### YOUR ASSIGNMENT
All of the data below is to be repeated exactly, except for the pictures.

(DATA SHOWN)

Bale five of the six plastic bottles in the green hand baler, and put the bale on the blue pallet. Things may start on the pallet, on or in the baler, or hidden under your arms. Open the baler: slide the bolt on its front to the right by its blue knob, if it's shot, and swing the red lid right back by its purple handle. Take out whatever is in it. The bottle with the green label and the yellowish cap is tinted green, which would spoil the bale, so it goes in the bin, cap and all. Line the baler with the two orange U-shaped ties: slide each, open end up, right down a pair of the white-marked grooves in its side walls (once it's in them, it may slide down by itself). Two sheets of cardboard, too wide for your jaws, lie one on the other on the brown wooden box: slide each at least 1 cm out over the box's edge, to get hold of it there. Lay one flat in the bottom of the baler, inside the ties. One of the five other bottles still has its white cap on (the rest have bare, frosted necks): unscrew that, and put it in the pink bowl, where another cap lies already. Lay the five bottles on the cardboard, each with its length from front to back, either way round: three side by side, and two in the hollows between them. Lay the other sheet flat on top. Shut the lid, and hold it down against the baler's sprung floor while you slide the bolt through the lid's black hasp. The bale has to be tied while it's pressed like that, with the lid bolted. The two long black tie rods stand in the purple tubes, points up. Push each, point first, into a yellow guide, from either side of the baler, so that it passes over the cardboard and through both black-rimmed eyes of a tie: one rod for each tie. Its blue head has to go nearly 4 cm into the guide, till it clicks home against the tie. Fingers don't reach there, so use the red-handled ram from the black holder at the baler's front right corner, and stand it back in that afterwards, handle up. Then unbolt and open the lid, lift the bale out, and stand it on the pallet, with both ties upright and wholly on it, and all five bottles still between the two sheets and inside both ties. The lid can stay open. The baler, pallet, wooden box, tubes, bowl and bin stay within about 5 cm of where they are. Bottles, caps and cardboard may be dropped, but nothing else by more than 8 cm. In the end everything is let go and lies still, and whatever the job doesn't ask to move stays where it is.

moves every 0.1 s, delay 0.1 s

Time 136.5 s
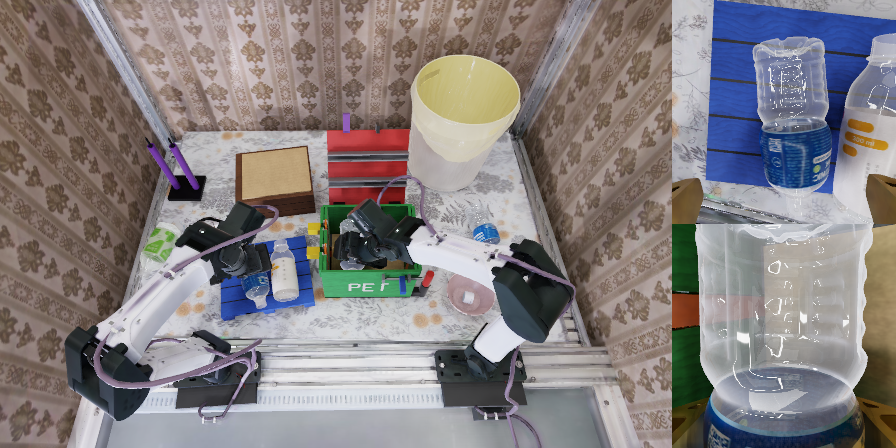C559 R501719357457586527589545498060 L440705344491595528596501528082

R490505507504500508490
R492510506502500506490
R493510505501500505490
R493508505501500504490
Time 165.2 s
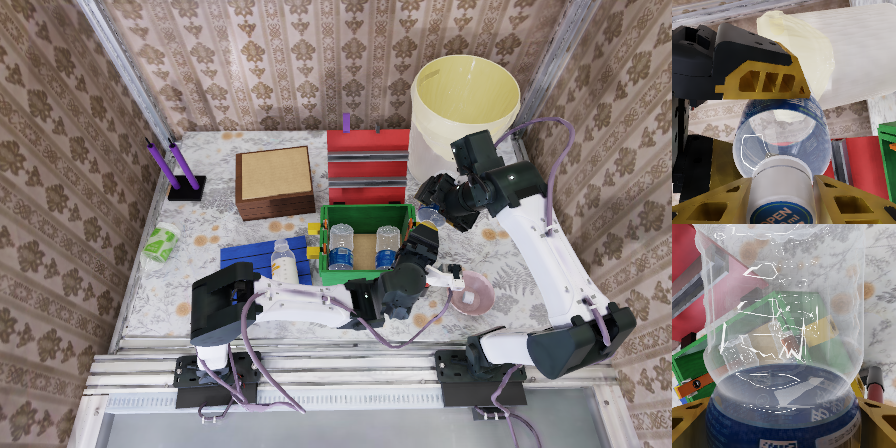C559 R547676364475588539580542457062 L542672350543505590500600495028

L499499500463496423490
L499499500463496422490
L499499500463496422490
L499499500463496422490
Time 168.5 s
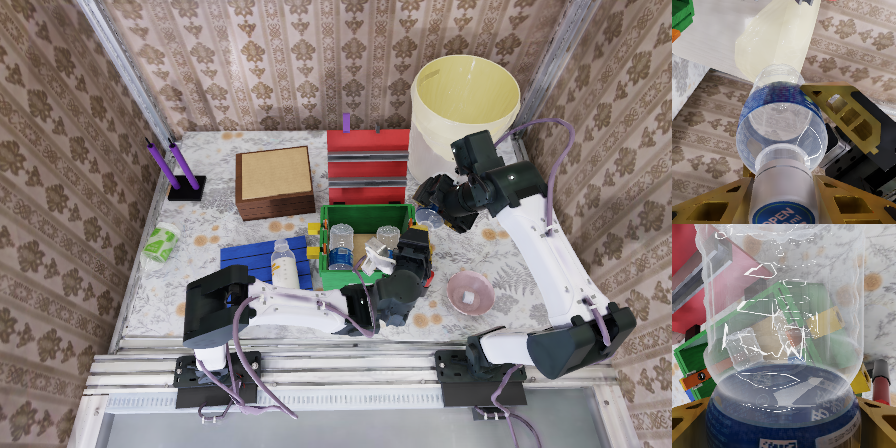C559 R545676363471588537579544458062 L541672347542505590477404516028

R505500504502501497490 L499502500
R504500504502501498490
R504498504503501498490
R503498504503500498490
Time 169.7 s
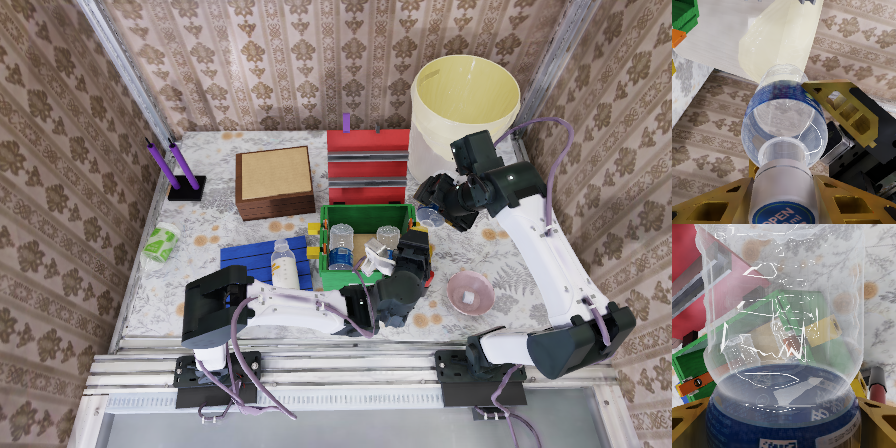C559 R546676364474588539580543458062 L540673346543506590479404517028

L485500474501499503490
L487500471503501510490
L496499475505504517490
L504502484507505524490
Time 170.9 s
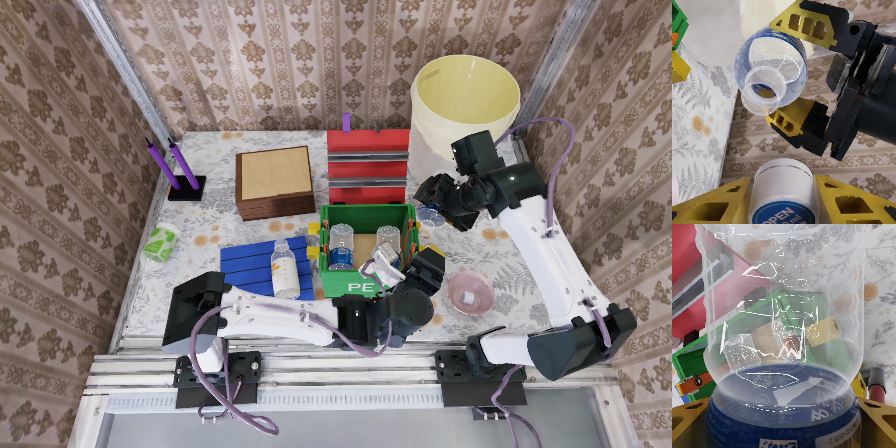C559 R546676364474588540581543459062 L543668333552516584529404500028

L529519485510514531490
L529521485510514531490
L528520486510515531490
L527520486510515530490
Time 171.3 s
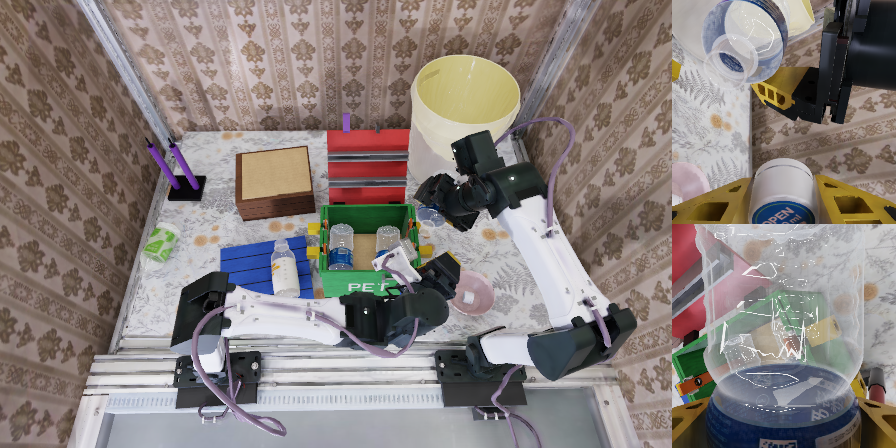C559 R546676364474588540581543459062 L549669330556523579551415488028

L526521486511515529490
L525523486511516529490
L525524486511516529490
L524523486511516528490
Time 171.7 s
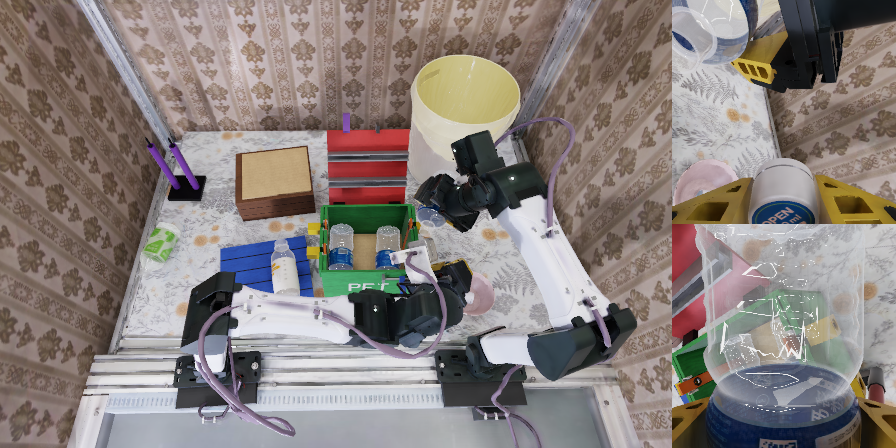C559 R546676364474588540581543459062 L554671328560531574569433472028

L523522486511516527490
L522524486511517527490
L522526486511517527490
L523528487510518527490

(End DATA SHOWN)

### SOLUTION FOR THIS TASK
Bale five of the six plastic bottles in the green hand baler, and put the bale on the blue pallet. Things may start on the pallet, on or in the baler, or hidden under your arms. Open the baler: slide the bolt on its front to the right by its blue knob, if it's shot, and swing the red lid right back by its purple handle. Take out whatever is in it. The bottle with the green label and the yellowish cap is tinted green, which would spoil the bale, so it goes in the bin, cap and all. Line the baler with the two orange U-shaped ties: slide each, open end up, right down a pair of the white-marked grooves in its side walls (once it's in them, it may slide down by itself). Two sheets of cardboard, too wide for your jaws, lie one on the other on the brown wooden box: slide each at least 1 cm out over the box's edge, to get hold of it there. Lay one flat in the bottom of the baler, inside the ties. One of the five other bottles still has its white cap on (the rest have bare, frosted necks): unscrew that, and put it in the pink bowl, where another cap lies already. Lay the five bottles on the cardboard, each with its length from front to back, either way round: three side by side, and two in the hollows between them. Lay the other sheet flat on top. Shut the lid, and hold it down against the baler's sprung floor while you slide the bolt through the lid's black hasp. The bale has to be tied while it's pressed like that, with the lid bolted. The two long black tie rods stand in the purple tubes, points up. Push each, point first, into a yellow guide, from either side of the baler, so that it passes over the cardboard and through both black-rimmed eyes of a tie: one rod for each tie. Its blue head has to go nearly 4 cm into the guide, till it clicks home against the tie. Fingers don't reach there, so use the red-handled ram from the black holder at the baler's front right corner, and stand it back in that afterwards, handle up. Then unbolt and open the lid, lift the bale out, and stand it on the pallet, with both ties upright and wholly on it, and all five bottles still between the two sheets and inside both ties. The lid can stay open. The baler, pallet, wooden box, tubes, bowl and bin stay within about 5 cm of where they are. Bottles, caps and cardboard may be dropped, but nothing else by more than 8 cm. In the end everything is let go and lies still, and whatever the job doesn't ask to move stays where it is.

moves every 0.1 s, delay 0.1 s

Time 136.5 s
C559 R501719357457586527589545498060 L440705344491595528596501528082

R490505507504500508490
R492510506502500506490
R493510505501500505490
R493508505501500504490
Time 165.2 s
C559 R547676364475588539580542457062 L542672350543505590500600495028

L499499500463496423490
L499499500463496422490
L499499500463496422490
L499499500463496422490
Time 168.5 s
C559 R545676363471588537579544458062 L541672347542505590477404516028

R505500504502501497490 L499502500
R504500504502501498490
R504498504503501498490
R503498504503500498490
Time 169.7 s
C559 R546676364474588539580543458062 L540673346543506590479404517028

L485500474501499503490
L487500471503501510490
L496499475505504517490
L504502484507505524490
Time 170.9 s
C559 R546676364474588540581543459062 L543668333552516584529404500028

L529519485510514531490
L529521485510514531490
L528520486510515531490
L527520486510515530490
Time 171.3 s
C559 R546676364474588540581543459062 L549669330556523579551415488028

L526521486511515529490
L525523486511516529490
L525524486511516529490
L524523486511516528490
Time 171.7 s
C559 R546676364474588540581543459062 L554671328560531574569433472028

L523522486511516527490
L522524486511517527490
L522526486511517527490
L523528487510518527490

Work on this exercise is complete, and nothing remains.